On sait que la radiation s'attaque en premier lieu au système immunitaire de l'homme. L'éventail des maladies qui se sont développées dans cette région au cours de la dernière trentaine d'années se passe de commentaire.
Pratiquement 100 % des habitants souffrent de tuberculose. 90 % ont des maladies chroniques non spécifiques des poumons.


Le village de Guelen, mondialement connu pour ses sculptures sur os, se trouve dans la zone contaminée.

D'après l'institut sibérien de thérapie, de 1959 à aujourd'hui le nombre d'hypertendus est passé de 0 % à 20 %. En dépit de l'éloignement et de l'isolement de la région, elle voit constamment surgir des épidémies d'infections virales et bactériennes de l'estomac et de l'intestin et de maladies parasitaires. Mais le témoignage le plus grave de l'effet de la radiation vient des données sur la propagation et l'accroissement des maladies cancérologiques parmi les autochtones. Leur niveau dépasse de deux à trois fois le niveau moyen en Urss. La mortalité provoquée par le cancer de l'oesophage y est la plus élevée du monde. La morbidité du cancer du foie est dix fois plus élevée que la moyenne. Au cours de ces vingt dernières années, les cas de cancer du poumon ont triplé, et ceux de tumeurs de l'estomac ont doublé. Les cas de cancers de la glande mammaire sont de plus en plus fréquents.
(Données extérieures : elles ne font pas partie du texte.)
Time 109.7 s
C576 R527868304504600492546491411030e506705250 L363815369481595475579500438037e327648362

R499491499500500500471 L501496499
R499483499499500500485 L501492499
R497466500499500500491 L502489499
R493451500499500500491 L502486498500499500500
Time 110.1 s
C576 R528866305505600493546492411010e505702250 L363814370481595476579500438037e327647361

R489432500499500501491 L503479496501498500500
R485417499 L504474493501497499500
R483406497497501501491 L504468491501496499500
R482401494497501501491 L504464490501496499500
On voit apparaître de nouvelles formes de tumeurs malignes sur le tissu osseux, le tissu conjonctif et la glande thyroïde. Dans le premier village que nous avons visité, le président du soviet local nous a informés que pratiquement toute la population adulte souffrait de cancers. Inutile de chercher un reflet de cet état de choses dans les statistiques officielles, considérablement faussées. Ayant réuni et analysé toutes les informations scientifiques existant dans l'arrondissement de Tchoukotka, il ressort que la longévité moyenne des autochtones de cette région, même sans tenir compte des accidents, ne dépasse pas quarante cinq ans, soit onze ans de moins que le chiffre officiel et un sinistre record sur tous les peuples du monde. Quant à la mortalité infantile, les statistiques accessibles sont quatre fois en dessous de la réalité. En fait, 80 à 100 nouveau nés sur 1 000 meurent, et pendant les six dernières années cet indice a augmenté de 6 %.
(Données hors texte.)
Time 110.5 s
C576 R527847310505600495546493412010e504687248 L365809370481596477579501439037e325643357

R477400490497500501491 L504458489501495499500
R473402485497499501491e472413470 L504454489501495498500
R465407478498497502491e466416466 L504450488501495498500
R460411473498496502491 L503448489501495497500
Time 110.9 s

Il est impossible de mettre un terme à ce processus sans trancher le noeud des problèmes écologiques et sociaux. Le deuxième pas à faire consiste à rendre les données chiffrées objectives et transparentes, quand le premier aura été de parler de la survie des ethnies du Grand Nord au Congrès des députés du peuple.
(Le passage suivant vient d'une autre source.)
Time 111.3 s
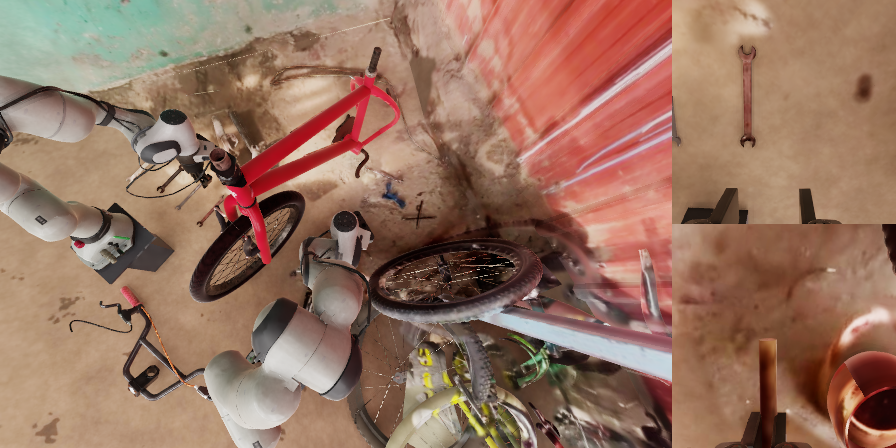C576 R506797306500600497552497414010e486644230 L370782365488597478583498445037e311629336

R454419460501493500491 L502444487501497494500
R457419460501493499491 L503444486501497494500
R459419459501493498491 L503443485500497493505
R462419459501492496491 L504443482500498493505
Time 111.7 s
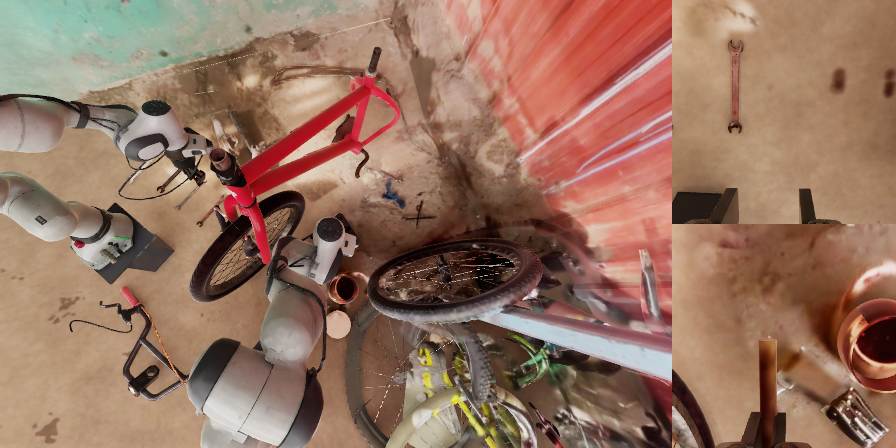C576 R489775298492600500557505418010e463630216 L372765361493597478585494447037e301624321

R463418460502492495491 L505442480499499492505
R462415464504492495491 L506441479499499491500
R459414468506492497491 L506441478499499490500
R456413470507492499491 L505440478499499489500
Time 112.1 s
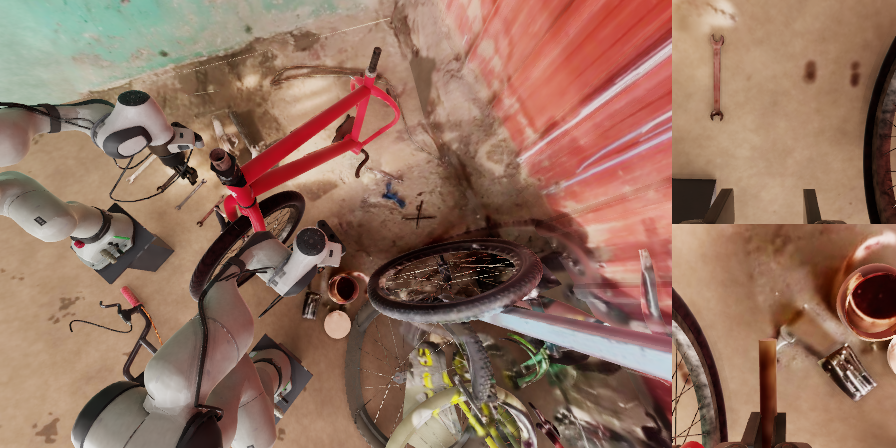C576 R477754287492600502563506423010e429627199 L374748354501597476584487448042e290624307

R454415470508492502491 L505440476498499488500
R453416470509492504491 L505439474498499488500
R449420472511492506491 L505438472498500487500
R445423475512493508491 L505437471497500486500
Vladimir Loupandine, médecin,
Evdokia Gaïer, historienne, député du peuple de l'URSS.


Note de la rédaction:
La presse soviétique publie de plus en plus d'articles consacrés à la situation difficile dans laquelle se trouvent certaines régions de l'Urss. On y stigmatise les « défauts du système », mais on oublie d'évoquer ceux qui sont responsables de ces situations qui peuvent être qualifiées de « crimes contre l'humanité ». Le temps est venu de montrer du doigt les coupables ainsi que ceux qui ont dissimulé des faits, qu'ils soient encore en poste ou déjà à la retraite. La rédaction des « Nouvelles de Moscou » a l'intention d'amorcer cette analyse.